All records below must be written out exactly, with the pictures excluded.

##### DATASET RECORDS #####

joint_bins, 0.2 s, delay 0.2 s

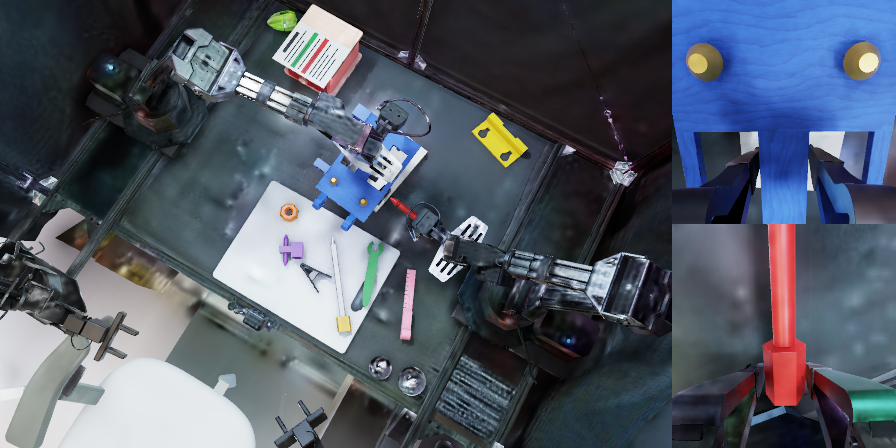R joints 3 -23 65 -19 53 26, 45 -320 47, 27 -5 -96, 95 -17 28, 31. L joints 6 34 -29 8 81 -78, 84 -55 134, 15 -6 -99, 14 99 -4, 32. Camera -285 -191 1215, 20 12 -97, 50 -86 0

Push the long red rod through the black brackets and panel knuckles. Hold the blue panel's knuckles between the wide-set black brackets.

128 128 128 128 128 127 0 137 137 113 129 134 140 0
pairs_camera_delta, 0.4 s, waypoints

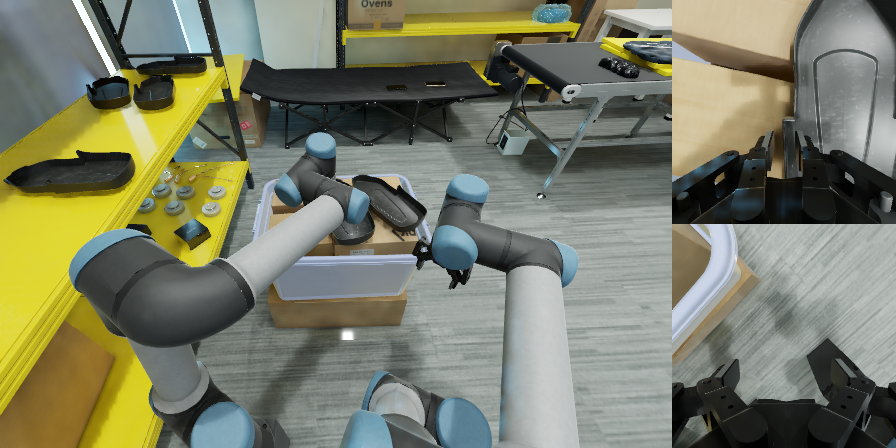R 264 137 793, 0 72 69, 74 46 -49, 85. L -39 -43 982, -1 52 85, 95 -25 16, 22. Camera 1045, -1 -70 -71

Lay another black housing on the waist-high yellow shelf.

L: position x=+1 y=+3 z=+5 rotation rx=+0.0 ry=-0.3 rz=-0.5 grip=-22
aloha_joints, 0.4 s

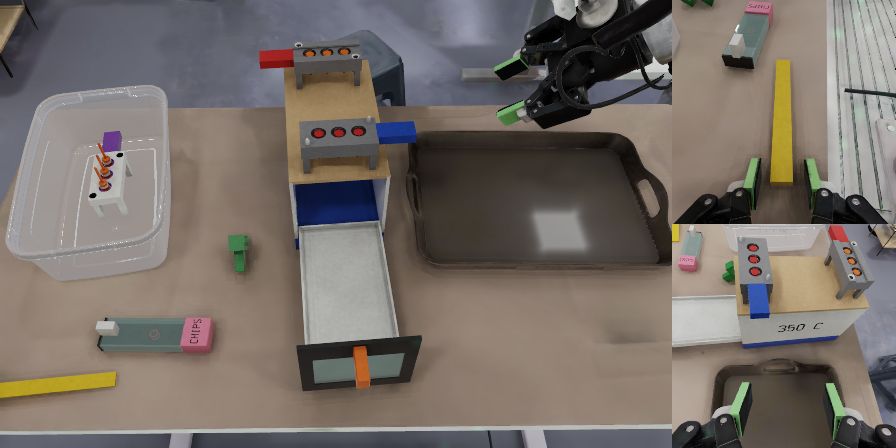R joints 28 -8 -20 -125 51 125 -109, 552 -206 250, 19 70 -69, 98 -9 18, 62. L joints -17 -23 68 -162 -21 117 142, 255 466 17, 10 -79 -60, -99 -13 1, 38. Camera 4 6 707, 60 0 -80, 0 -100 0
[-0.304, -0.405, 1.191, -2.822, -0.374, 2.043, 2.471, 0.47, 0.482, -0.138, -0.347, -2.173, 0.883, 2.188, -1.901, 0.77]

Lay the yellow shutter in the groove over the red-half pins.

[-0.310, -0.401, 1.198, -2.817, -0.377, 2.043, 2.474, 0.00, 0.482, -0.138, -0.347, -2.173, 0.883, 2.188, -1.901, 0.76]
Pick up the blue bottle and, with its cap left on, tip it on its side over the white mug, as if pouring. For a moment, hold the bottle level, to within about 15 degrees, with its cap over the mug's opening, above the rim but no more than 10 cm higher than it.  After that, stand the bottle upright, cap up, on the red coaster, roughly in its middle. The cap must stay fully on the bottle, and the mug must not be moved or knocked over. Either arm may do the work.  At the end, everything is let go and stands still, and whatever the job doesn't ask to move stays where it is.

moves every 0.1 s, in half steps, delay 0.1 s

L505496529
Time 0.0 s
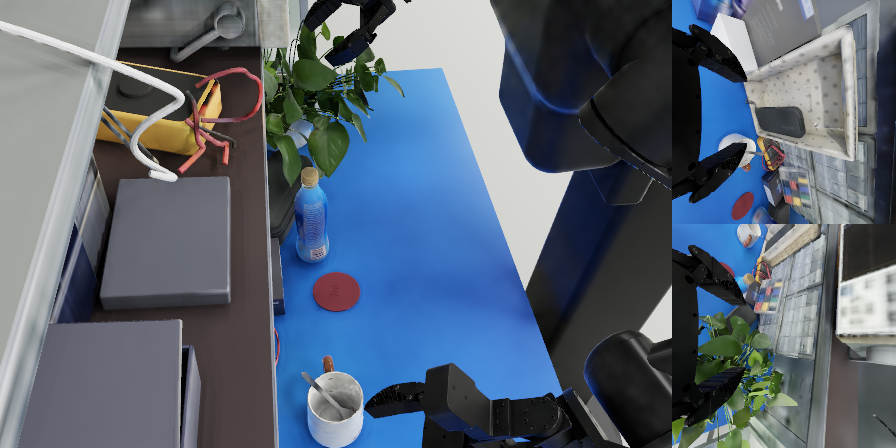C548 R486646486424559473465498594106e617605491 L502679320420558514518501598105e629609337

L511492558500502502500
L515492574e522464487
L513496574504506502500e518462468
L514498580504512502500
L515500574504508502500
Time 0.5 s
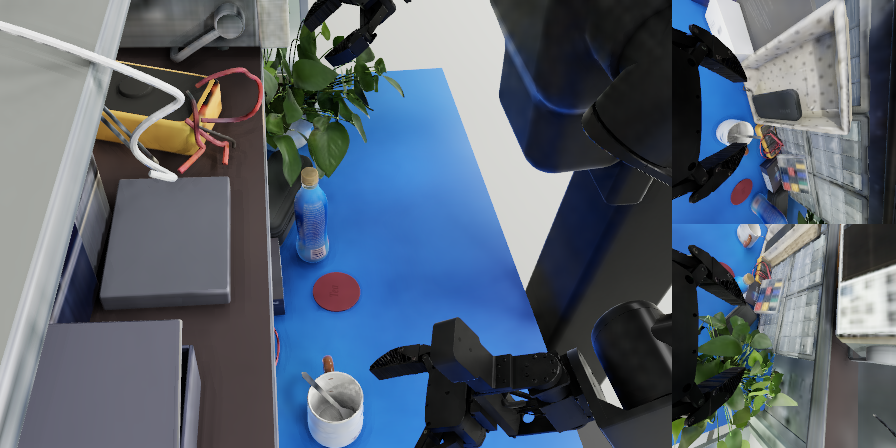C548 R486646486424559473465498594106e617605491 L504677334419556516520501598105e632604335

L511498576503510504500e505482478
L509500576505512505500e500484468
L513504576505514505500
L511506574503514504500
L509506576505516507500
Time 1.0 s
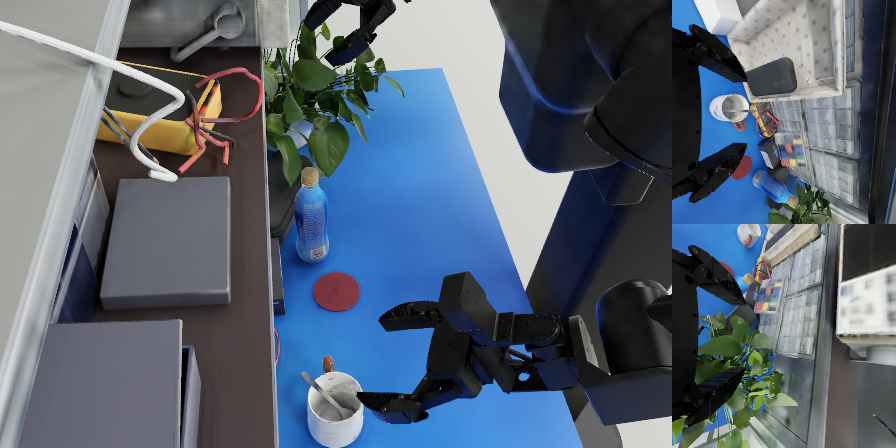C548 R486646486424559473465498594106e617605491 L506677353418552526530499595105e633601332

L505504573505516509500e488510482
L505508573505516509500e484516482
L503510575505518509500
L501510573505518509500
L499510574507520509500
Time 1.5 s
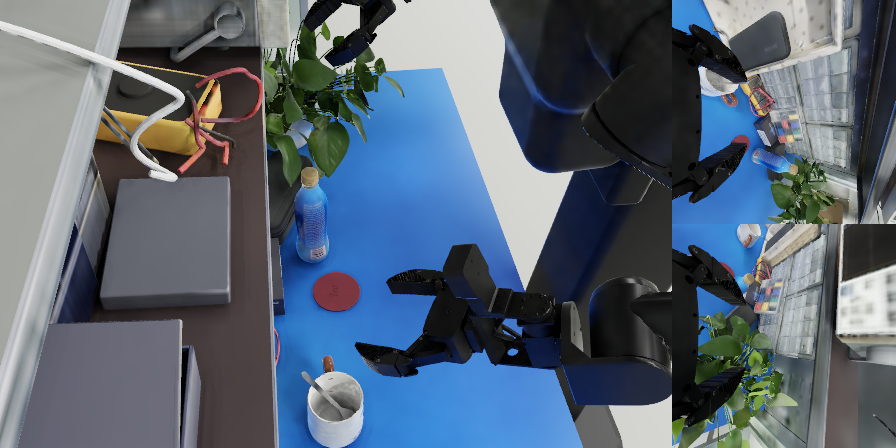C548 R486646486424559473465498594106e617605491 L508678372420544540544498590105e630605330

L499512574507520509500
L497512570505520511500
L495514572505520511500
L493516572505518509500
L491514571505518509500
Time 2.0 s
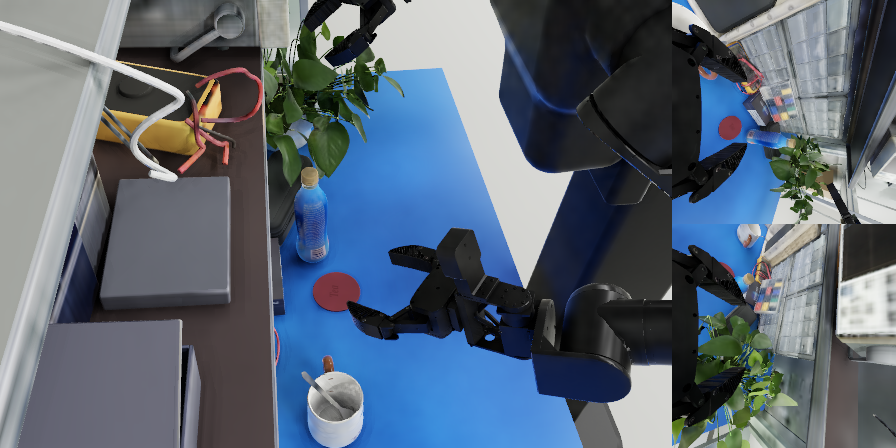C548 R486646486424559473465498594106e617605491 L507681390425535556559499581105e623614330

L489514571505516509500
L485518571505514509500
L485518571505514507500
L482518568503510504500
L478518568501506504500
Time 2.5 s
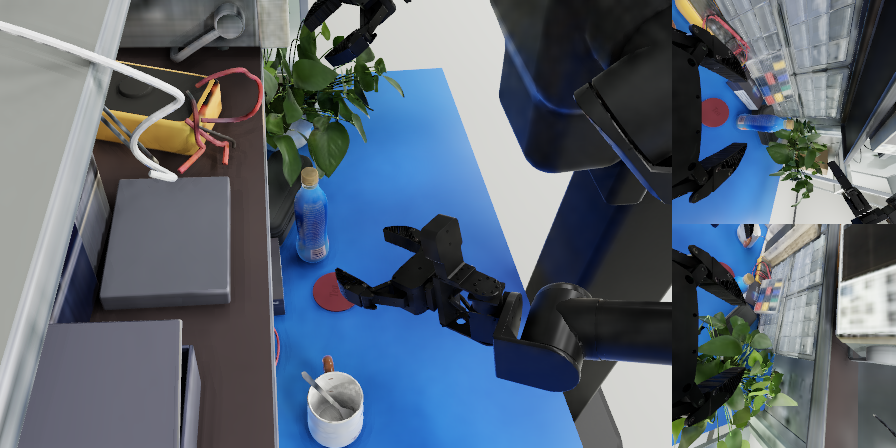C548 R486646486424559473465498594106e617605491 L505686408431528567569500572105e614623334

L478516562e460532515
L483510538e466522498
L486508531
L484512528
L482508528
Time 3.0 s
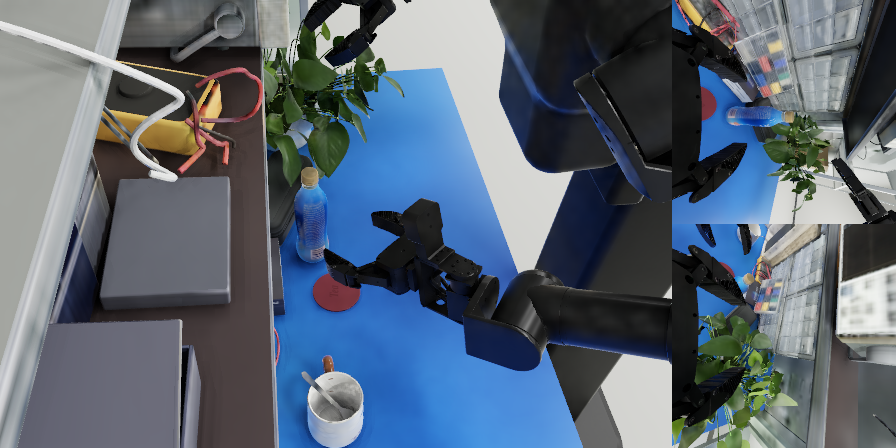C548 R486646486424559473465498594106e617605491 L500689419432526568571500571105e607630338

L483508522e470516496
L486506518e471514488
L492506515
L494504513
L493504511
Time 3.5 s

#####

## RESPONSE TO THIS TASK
joint_bins, 0.2 s, delay 0.2 s

R joints 3 -23 65 -19 53 26, 45 -320 47, 27 -5 -96, 95 -17 28, 31. L joints 6 34 -29 8 81 -78, 84 -55 134, 15 -6 -99, 14 99 -4, 32. Camera -285 -191 1215, 20 12 -97, 50 -86 0

Push the long red rod through the black brackets and panel knuckles. Hold the blue panel's knuckles between the wide-set black brackets.

128 128 128 128 128 127 0 137 137 113 129 134 140 0
pairs_camera_delta, 0.4 s, waypoints

R 264 137 793, 0 72 69, 74 46 -49, 85. L -39 -43 982, -1 52 85, 95 -25 16, 22. Camera 1045, -1 -70 -71

Lay another black housing on the waist-high yellow shelf.

L: position x=+1 y=+3 z=+5 rotation rx=+0.0 ry=-0.3 rz=-0.5 grip=-22
aloha_joints, 0.4 s

R joints 28 -8 -20 -125 51 125 -109, 552 -206 250, 19 70 -69, 98 -9 18, 62. L joints -17 -23 68 -162 -21 117 142, 255 466 17, 10 -79 -60, -99 -13 1, 38. Camera 4 6 707, 60 0 -80, 0 -100 0
[-0.304, -0.405, 1.191, -2.822, -0.374, 2.043, 2.471, 0.47, 0.482, -0.138, -0.347, -2.173, 0.883, 2.188, -1.901, 0.77]

Lay the yellow shutter in the groove over the red-half pins.

[-0.310, -0.401, 1.198, -2.817, -0.377, 2.043, 2.474, 0.00, 0.482, -0.138, -0.347, -2.173, 0.883, 2.188, -1.901, 0.76]
Pick up the blue bottle and, with its cap left on, tip it on its side over the white mug, as if pouring. For a moment, hold the bottle level, to within about 15 degrees, with its cap over the mug's opening, above the rim but no more than 10 cm higher than it.  After that, stand the bottle upright, cap up, on the red coaster, roughly in its middle. The cap must stay fully on the bottle, and the mug must not be moved or knocked over. Either arm may do the work.  At the end, everything is let go and stands still, and whatever the job doesn't ask to move stays where it is.

moves every 0.1 s, in half steps, delay 0.1 s

L505496529
Time 0.0 s
C548 R486646486424559473465498594106e617605491 L502679320420558514518501598105e629609337

L511492558500502502500
L515492574e522464487
L513496574504506502500e518462468
L514498580504512502500
L515500574504508502500
Time 0.5 s
C548 R486646486424559473465498594106e617605491 L504677334419556516520501598105e632604335

L511498576503510504500e505482478
L509500576505512505500e500484468
L513504576505514505500
L511506574503514504500
L509506576505516507500
Time 1.0 s
C548 R486646486424559473465498594106e617605491 L506677353418552526530499595105e633601332

L505504573505516509500e488510482
L505508573505516509500e484516482
L503510575505518509500
L501510573505518509500
L499510574507520509500
Time 1.5 s
C548 R486646486424559473465498594106e617605491 L508678372420544540544498590105e630605330

L499512574507520509500
L497512570505520511500
L495514572505520511500
L493516572505518509500
L491514571505518509500
Time 2.0 s
C548 R486646486424559473465498594106e617605491 L507681390425535556559499581105e623614330

L489514571505516509500
L485518571505514509500
L485518571505514507500
L482518568503510504500
L478518568501506504500
Time 2.5 s
C548 R486646486424559473465498594106e617605491 L505686408431528567569500572105e614623334

L478516562e460532515
L483510538e466522498
L486508531
L484512528
L482508528
Time 3.0 s
C548 R486646486424559473465498594106e617605491 L500689419432526568571500571105e607630338

L483508522e470516496
L486506518e471514488
L492506515
L494504513
L493504511
Time 3.5 s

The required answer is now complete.